Suh Myung Sook, in recent efforts to integrate Jeju Olle with other trail systems around the world, now dreams of Jeju as the center for Asian eco-tourism.

In war-torn Asia, this may be just what the doctor ordered.

***

In a brief follow-up interview Suh Myung Sook, founder of Jeju Olle, had this to add:

Regarding Jeju Olle and the healing of Korea’s wounded psyche, what are your thoughts?

I believe that it’s a very accurate and insightful analysis. In fact, from what I’ve heard, Jeju Olle is healing the minds of many. In reality, nature has a therapeutic effect, often called “eco-healing.” Yet, why are so many people experiencing and talking about a healing effect after walking Jeju Olle? It’s because Jeju’s nature is not too big, not too wide, not too vast, yet still very beautiful and lyrical. Standing in front of vast and magnificent forms of nature, people are not only in awe but also daunted and intimidated, reminded of human insignificance. However, Jeju’s soft oreums and wide ocean nurse humans, and nurture their minds. That’s why Jeju Olle is a healing trail.

There seems to have been a recent ‘paradigm shift’ in Korean thinking and being, due in part to Jeju Olle’s influence. Would you share your thoughts on this?

Following liberation, for decades Korea has gone through a compressed modernization process on top of its scars from the war. This has resulted in magnificent achievement and developments, never seen elsewhere in the world, yet it also gave Korea a “hurry hurry” (palli-palli) culture and competitive society. Koreans have even experienced their leisure activities in the same way: the faster the better, and the more the better. However, we recommend that people walk slowly, resting and playing on the Jeju Olle. In that way, people can truly enjoy [internal] conversation with themselves and with nature. That’s why Korean people say Jeju Olle has changed the tour and leisure culture of Korea, from car trips to walking trips, and from a “tour culture filled with dots” in which people move from Point A to Point B, to a “tour culture filled with lines” in which people enjoy the process.

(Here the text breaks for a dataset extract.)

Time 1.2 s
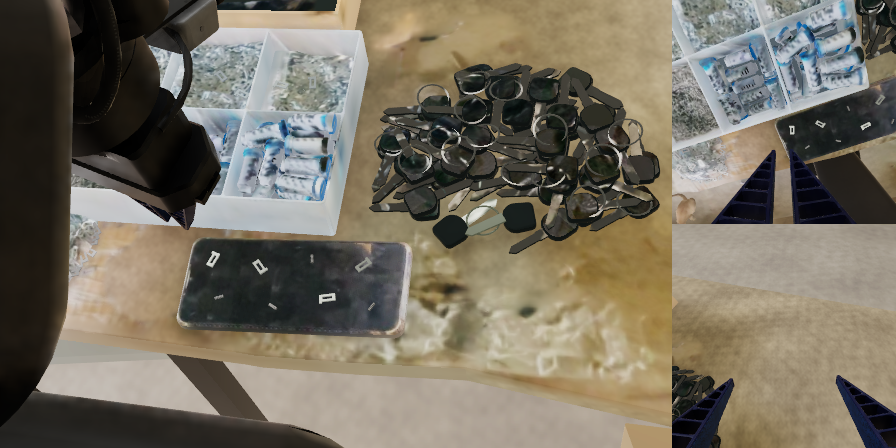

I and many others consider you a visionary, recognizing what Korean people needed when others couldn’t see it — and finding a way to make it a reality. How do you feel about this?

I’m a little shy to be called a visionary. However, in my journalist background, for 20~30 years I lived the most typical Korean life, chasing after success and developing my career at a rapid pace. As a result, I was physically and mentally exhausted. And in order to reflect and to heal myself, I quit my job and left for the Camino de Santiago [trail in Spain]. On the trail, I thought about making a trail in my own hometown, and my wish became reality with much help and support of so many people around me. In the sense that I once felt the pain that all Koreans share, and tried hard to find a solution in the midst of it, it could be a matter of “one who experienced [healing] earlier” or “the one to put [this dream] into action.”